Наказания наказаниями, но в реальной действительности гораздо чаще наблюдалась обратная картина: офицеры заботились о своих солдатах и помогали им после службы найти достойное место в гражданской жизни. В период боевых действий стремление русских офицеров заслужить уважение своих солдат и личным примером вдохновить их на подвиги было повсеместным явлением. Так, например, в августе 1914 года в сражении под Каушеном (Пруссия) тяжелораненый поручик Кавалергардского полка князь Д. П. Кильдишев был вынесен под огнем неприятеля своими подчиненными с поля боя. Умирая, он на французском языке обратился к своему командиру полка генерал-майору князю А. Н. Долгорукову с просьбой наградить солдат, которые спасли его от плена. Обратите внимание – последняя просьба в его короткой земной жизни (ему было всего 27 лет) касалась не родителей, не любимой женщины, а солдат, которые воевали с ним рядом. И это далеко не единичный случай: в истории России много таких примеров.
Религия. Военные, как и все люди, которые часто сталкиваются со смертью, не могли не думать о Боге, хотя в повседневной жизни русских офицеров религия в ту эпоху не занимала сколь-нибудь значимого места.
Как вспоминал о своей службе в Кавалергардском полку декабрист князь С. Г. Волконский: «Вовсе не было ни в ком религиозности, скажу даже, во многих безбожничество». Безусловно, это явление было связано с пропагандой атеизма, получившего широкое распространение после французской революции в среде русского дворянства и аристократии. Граф Ж. де Местр, живший в России в начале XIX века и одно время достаточно часто беседовавший с Александром I, писал в своих воспоминаниях, что при русском дворе даже думали об полном упразднении церкви [28, с. 34].
Ситуация резко изменилась в Отечественную войну. Русские солдаты и офицеры перед Бородинской битвой, по веками освященной традиции, надевали чистые рубахи и исповедовались, потому что, как вспоминал впоследствии поручик Н. Любенков – «молитва для русского есть уже половина победы» [29].

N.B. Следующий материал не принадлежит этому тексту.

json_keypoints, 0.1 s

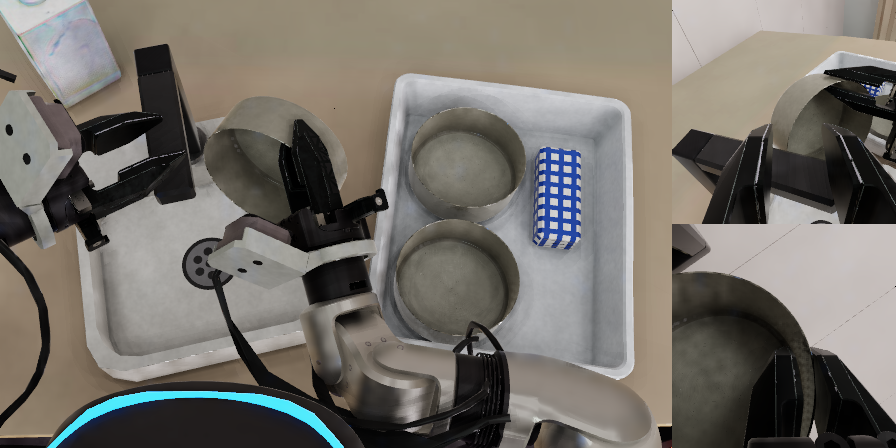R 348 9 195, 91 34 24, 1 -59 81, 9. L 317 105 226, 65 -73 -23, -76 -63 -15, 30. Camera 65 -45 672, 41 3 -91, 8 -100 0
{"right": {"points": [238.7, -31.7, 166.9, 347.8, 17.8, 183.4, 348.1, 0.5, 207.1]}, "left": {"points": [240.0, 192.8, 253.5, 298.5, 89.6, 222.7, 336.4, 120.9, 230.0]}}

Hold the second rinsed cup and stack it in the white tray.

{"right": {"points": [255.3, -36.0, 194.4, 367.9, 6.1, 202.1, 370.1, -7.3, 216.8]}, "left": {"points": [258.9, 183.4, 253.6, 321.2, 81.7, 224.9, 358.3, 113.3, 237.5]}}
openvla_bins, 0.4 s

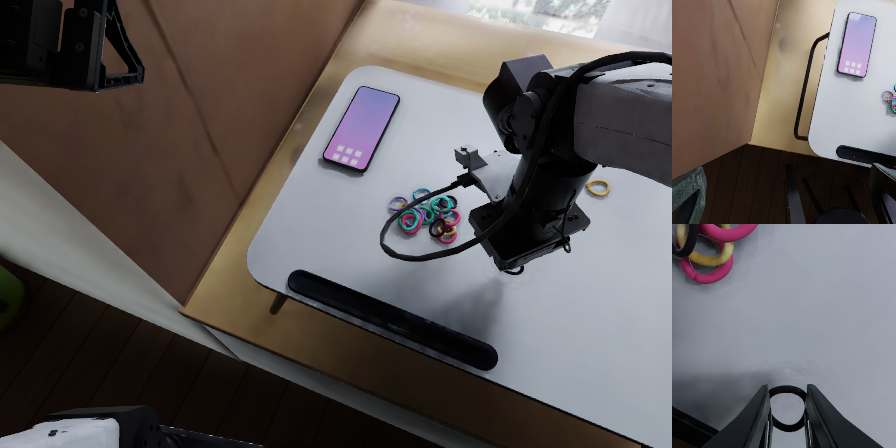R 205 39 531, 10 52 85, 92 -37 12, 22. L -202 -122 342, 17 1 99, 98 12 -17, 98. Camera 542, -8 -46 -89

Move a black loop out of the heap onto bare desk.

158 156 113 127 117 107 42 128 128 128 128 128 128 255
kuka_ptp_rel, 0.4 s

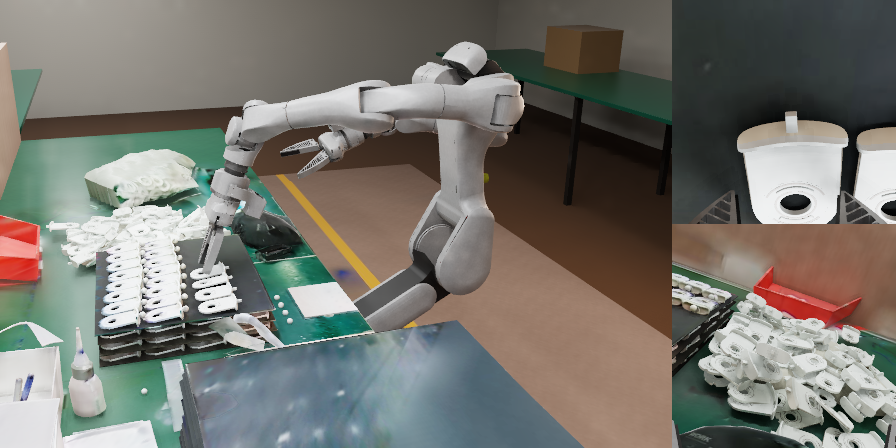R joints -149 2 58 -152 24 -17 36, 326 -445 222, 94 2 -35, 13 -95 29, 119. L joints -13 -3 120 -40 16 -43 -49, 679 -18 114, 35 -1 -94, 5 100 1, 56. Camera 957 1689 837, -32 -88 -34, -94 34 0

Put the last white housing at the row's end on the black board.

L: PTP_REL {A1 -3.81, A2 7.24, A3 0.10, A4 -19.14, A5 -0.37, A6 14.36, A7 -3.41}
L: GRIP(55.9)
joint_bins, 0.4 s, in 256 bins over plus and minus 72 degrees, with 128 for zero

Накануне Бородинской битвы солдатам и офицерам русской армии представили икону Смоленской Божьей матери, спасенную из горящего Смоленска. «Теперь, накануне великого дня Бородинского, главнокомандующий велел пронести ее по всей линии…. Везде творилось крестное знамение, по местам слышалось рыдание. Главнокомандующий, окруженный штабом, встретил икону и поклонился ей до земли» [30].
После бегства Наполеона из России, Александр I издал Манифест об окончании войны в котором, предписывалось ежегодно проводить молебен в память об этом событии. Таким образом, день окончания войны стал своеобразным религиозным праздником, символизировавшим победу православной веры над атеизмом. Императором было принято решение – «в ознаменование благодарности Нашей к Промыслу Божию, спасшему Россию от грозившей ей гибели, вознамерились Мы в Первопрестольном граде Нашем Москве создать церковь во имя Спасителя Христа». Но строительство этого храма, являвшегося коллективным кенотафом русских воинов, погибших в войне с Наполеоном, по целому ряду причин было завершено только к концу XIX века.
Просуществовал он недолго – его взорвали и уничтожили в 1931 году.
После взятия Парижа во время празднования православной Пасхи 10 апреля 1814 года, по решению российского императора армии всех государств, включая французскую, собрались на военный парад и православный молебен на площади Конкорд, чтобы принести благодарность Богу за окончание войны. На месте казни французского короля Людовика XVI установили алтарь, и Александр I назвал это действие «очистительной молитвой и духовным торжеством России в сердце Франции».